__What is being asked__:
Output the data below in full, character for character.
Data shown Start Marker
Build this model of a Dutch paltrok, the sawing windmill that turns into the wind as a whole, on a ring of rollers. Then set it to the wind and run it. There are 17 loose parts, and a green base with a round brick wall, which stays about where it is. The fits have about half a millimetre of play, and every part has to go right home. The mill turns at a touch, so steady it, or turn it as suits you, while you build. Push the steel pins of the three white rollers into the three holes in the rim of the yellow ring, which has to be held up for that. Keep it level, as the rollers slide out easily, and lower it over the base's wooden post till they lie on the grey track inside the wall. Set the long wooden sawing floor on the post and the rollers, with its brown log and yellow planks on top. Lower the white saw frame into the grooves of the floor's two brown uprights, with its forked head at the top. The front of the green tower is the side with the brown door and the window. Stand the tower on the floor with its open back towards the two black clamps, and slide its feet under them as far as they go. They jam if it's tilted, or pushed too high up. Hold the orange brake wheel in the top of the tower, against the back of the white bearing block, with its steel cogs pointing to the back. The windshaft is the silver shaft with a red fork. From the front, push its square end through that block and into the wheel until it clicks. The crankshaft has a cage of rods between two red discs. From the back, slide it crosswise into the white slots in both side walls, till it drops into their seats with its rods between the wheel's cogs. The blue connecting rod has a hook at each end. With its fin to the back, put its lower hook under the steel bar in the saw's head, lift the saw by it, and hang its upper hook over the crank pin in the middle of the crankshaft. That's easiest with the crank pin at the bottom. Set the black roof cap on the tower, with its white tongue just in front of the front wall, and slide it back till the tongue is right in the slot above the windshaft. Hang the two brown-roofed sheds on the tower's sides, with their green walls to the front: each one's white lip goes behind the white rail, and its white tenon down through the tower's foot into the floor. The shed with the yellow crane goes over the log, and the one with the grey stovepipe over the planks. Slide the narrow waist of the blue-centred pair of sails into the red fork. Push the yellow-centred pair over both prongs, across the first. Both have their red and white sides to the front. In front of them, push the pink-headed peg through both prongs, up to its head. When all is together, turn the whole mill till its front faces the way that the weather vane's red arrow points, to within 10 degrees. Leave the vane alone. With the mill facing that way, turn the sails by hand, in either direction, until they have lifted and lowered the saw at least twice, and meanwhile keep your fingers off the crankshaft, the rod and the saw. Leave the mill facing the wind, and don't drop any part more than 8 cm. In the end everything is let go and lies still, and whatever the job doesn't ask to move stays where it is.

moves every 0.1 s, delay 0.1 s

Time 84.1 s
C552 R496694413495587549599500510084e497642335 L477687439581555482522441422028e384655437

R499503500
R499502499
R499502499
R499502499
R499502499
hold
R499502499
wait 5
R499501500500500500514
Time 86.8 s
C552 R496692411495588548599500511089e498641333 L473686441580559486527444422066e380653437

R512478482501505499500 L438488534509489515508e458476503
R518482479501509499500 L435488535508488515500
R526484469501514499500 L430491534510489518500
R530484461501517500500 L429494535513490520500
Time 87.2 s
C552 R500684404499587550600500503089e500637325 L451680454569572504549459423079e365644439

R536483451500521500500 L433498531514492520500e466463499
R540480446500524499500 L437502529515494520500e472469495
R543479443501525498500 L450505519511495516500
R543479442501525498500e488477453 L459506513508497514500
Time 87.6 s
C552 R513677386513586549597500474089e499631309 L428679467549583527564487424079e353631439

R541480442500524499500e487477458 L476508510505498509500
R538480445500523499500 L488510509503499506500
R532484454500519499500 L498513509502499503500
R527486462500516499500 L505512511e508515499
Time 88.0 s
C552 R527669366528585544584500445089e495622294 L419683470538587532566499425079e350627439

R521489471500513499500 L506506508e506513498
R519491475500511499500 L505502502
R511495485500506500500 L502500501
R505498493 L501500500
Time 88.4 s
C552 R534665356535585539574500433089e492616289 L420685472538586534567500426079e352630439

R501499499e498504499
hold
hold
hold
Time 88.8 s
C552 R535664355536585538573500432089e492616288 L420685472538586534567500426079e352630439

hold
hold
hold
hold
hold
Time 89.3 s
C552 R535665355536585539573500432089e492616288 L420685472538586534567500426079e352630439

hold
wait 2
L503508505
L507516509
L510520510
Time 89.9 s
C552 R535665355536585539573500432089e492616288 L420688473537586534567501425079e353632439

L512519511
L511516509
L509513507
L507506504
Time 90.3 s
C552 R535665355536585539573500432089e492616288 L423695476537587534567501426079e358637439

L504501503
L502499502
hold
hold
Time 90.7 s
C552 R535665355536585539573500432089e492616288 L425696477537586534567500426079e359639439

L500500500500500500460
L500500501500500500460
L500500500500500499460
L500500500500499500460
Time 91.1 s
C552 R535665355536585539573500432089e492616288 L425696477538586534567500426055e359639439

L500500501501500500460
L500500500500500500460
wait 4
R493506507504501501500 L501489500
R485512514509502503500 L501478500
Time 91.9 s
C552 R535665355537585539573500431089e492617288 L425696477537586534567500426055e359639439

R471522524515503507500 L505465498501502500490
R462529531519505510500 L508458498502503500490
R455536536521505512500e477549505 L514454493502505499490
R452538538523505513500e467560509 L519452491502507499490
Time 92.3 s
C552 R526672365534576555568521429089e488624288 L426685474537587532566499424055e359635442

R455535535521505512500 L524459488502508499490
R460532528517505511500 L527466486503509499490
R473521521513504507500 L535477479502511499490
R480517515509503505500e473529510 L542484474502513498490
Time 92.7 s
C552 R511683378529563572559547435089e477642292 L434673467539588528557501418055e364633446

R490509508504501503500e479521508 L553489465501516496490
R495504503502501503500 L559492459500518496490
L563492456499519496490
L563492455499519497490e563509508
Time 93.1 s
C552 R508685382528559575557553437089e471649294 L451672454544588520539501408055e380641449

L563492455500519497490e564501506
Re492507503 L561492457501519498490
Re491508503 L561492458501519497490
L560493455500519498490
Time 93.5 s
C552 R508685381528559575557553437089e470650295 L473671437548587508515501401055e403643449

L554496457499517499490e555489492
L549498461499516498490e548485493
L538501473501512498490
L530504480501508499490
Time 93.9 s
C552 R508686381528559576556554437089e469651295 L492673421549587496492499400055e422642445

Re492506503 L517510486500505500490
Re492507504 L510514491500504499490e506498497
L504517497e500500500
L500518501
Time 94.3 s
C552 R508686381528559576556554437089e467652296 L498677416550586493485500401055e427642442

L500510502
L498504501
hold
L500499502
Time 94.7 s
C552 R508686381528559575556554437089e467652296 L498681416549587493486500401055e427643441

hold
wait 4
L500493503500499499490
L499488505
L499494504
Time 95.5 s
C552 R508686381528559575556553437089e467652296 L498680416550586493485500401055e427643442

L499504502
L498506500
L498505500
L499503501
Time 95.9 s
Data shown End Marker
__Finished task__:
Build this model of a Dutch paltrok, the sawing windmill that turns into the wind as a whole, on a ring of rollers. Then set it to the wind and run it. There are 17 loose parts, and a green base with a round brick wall, which stays about where it is. The fits have about half a millimetre of play, and every part has to go right home. The mill turns at a touch, so steady it, or turn it as suits you, while you build. Push the steel pins of the three white rollers into the three holes in the rim of the yellow ring, which has to be held up for that. Keep it level, as the rollers slide out easily, and lower it over the base's wooden post till they lie on the grey track inside the wall. Set the long wooden sawing floor on the post and the rollers, with its brown log and yellow planks on top. Lower the white saw frame into the grooves of the floor's two brown uprights, with its forked head at the top. The front of the green tower is the side with the brown door and the window. Stand the tower on the floor with its open back towards the two black clamps, and slide its feet under them as far as they go. They jam if it's tilted, or pushed too high up. Hold the orange brake wheel in the top of the tower, against the back of the white bearing block, with its steel cogs pointing to the back. The windshaft is the silver shaft with a red fork. From the front, push its square end through that block and into the wheel until it clicks. The crankshaft has a cage of rods between two red discs. From the back, slide it crosswise into the white slots in both side walls, till it drops into their seats with its rods between the wheel's cogs. The blue connecting rod has a hook at each end. With its fin to the back, put its lower hook under the steel bar in the saw's head, lift the saw by it, and hang its upper hook over the crank pin in the middle of the crankshaft. That's easiest with the crank pin at the bottom. Set the black roof cap on the tower, with its white tongue just in front of the front wall, and slide it back till the tongue is right in the slot above the windshaft. Hang the two brown-roofed sheds on the tower's sides, with their green walls to the front: each one's white lip goes behind the white rail, and its white tenon down through the tower's foot into the floor. The shed with the yellow crane goes over the log, and the one with the grey stovepipe over the planks. Slide the narrow waist of the blue-centred pair of sails into the red fork. Push the yellow-centred pair over both prongs, across the first. Both have their red and white sides to the front. In front of them, push the pink-headed peg through both prongs, up to its head. When all is together, turn the whole mill till its front faces the way that the weather vane's red arrow points, to within 10 degrees. Leave the vane alone. With the mill facing that way, turn the sails by hand, in either direction, until they have lifted and lowered the saw at least twice, and meanwhile keep your fingers off the crankshaft, the rod and the saw. Leave the mill facing the wind, and don't drop any part more than 8 cm. In the end everything is let go and lies still, and whatever the job doesn't ask to move stays where it is.

moves every 0.1 s, delay 0.1 s

Time 84.1 s
C552 R496694413495587549599500510084e497642335 L477687439581555482522441422028e384655437

R499503500
R499502499
R499502499
R499502499
R499502499
hold
R499502499
wait 5
R499501500500500500514
Time 86.8 s
C552 R496692411495588548599500511089e498641333 L473686441580559486527444422066e380653437

R512478482501505499500 L438488534509489515508e458476503
R518482479501509499500 L435488535508488515500
R526484469501514499500 L430491534510489518500
R530484461501517500500 L429494535513490520500
Time 87.2 s
C552 R500684404499587550600500503089e500637325 L451680454569572504549459423079e365644439

R536483451500521500500 L433498531514492520500e466463499
R540480446500524499500 L437502529515494520500e472469495
R543479443501525498500 L450505519511495516500
R543479442501525498500e488477453 L459506513508497514500
Time 87.6 s
C552 R513677386513586549597500474089e499631309 L428679467549583527564487424079e353631439

R541480442500524499500e487477458 L476508510505498509500
R538480445500523499500 L488510509503499506500
R532484454500519499500 L498513509502499503500
R527486462500516499500 L505512511e508515499
Time 88.0 s
C552 R527669366528585544584500445089e495622294 L419683470538587532566499425079e350627439

R521489471500513499500 L506506508e506513498
R519491475500511499500 L505502502
R511495485500506500500 L502500501
R505498493 L501500500
Time 88.4 s
C552 R534665356535585539574500433089e492616289 L420685472538586534567500426079e352630439

R501499499e498504499
hold
hold
hold
Time 88.8 s
C552 R535664355536585538573500432089e492616288 L420685472538586534567500426079e352630439

hold
hold
hold
hold
hold
Time 89.3 s
C552 R535665355536585539573500432089e492616288 L420685472538586534567500426079e352630439

hold
wait 2
L503508505
L507516509
L510520510
Time 89.9 s
C552 R535665355536585539573500432089e492616288 L420688473537586534567501425079e353632439

L512519511
L511516509
L509513507
L507506504
Time 90.3 s
C552 R535665355536585539573500432089e492616288 L423695476537587534567501426079e358637439

L504501503
L502499502
hold
hold
Time 90.7 s
C552 R535665355536585539573500432089e492616288 L425696477537586534567500426079e359639439

L500500500500500500460
L500500501500500500460
L500500500500500499460
L500500500500499500460
Time 91.1 s
C552 R535665355536585539573500432089e492616288 L425696477538586534567500426055e359639439

L500500501501500500460
L500500500500500500460
wait 4
R493506507504501501500 L501489500
R485512514509502503500 L501478500
Time 91.9 s
C552 R535665355537585539573500431089e492617288 L425696477537586534567500426055e359639439

R471522524515503507500 L505465498501502500490
R462529531519505510500 L508458498502503500490
R455536536521505512500e477549505 L514454493502505499490
R452538538523505513500e467560509 L519452491502507499490
Time 92.3 s
C552 R526672365534576555568521429089e488624288 L426685474537587532566499424055e359635442

R455535535521505512500 L524459488502508499490
R460532528517505511500 L527466486503509499490
R473521521513504507500 L535477479502511499490
R480517515509503505500e473529510 L542484474502513498490
Time 92.7 s
C552 R511683378529563572559547435089e477642292 L434673467539588528557501418055e364633446

R490509508504501503500e479521508 L553489465501516496490
R495504503502501503500 L559492459500518496490
L563492456499519496490
L563492455499519497490e563509508
Time 93.1 s
C552 R508685382528559575557553437089e471649294 L451672454544588520539501408055e380641449

L563492455500519497490e564501506
Re492507503 L561492457501519498490
Re491508503 L561492458501519497490
L560493455500519498490
Time 93.5 s
C552 R508685381528559575557553437089e470650295 L473671437548587508515501401055e403643449

L554496457499517499490e555489492
L549498461499516498490e548485493
L538501473501512498490
L530504480501508499490
Time 93.9 s
C552 R508686381528559576556554437089e469651295 L492673421549587496492499400055e422642445

Re492506503 L517510486500505500490
Re492507504 L510514491500504499490e506498497
L504517497e500500500
L500518501
Time 94.3 s
C552 R508686381528559576556554437089e467652296 L498677416550586493485500401055e427642442

L500510502
L498504501
hold
L500499502
Time 94.7 s
C552 R508686381528559575556554437089e467652296 L498681416549587493486500401055e427643441

hold
wait 4
L500493503500499499490
L499488505
L499494504
Time 95.5 s
C552 R508686381528559575556553437089e467652296 L498680416550586493485500401055e427643442

L499504502
L498506500
L498505500
L499503501
Time 95.9 s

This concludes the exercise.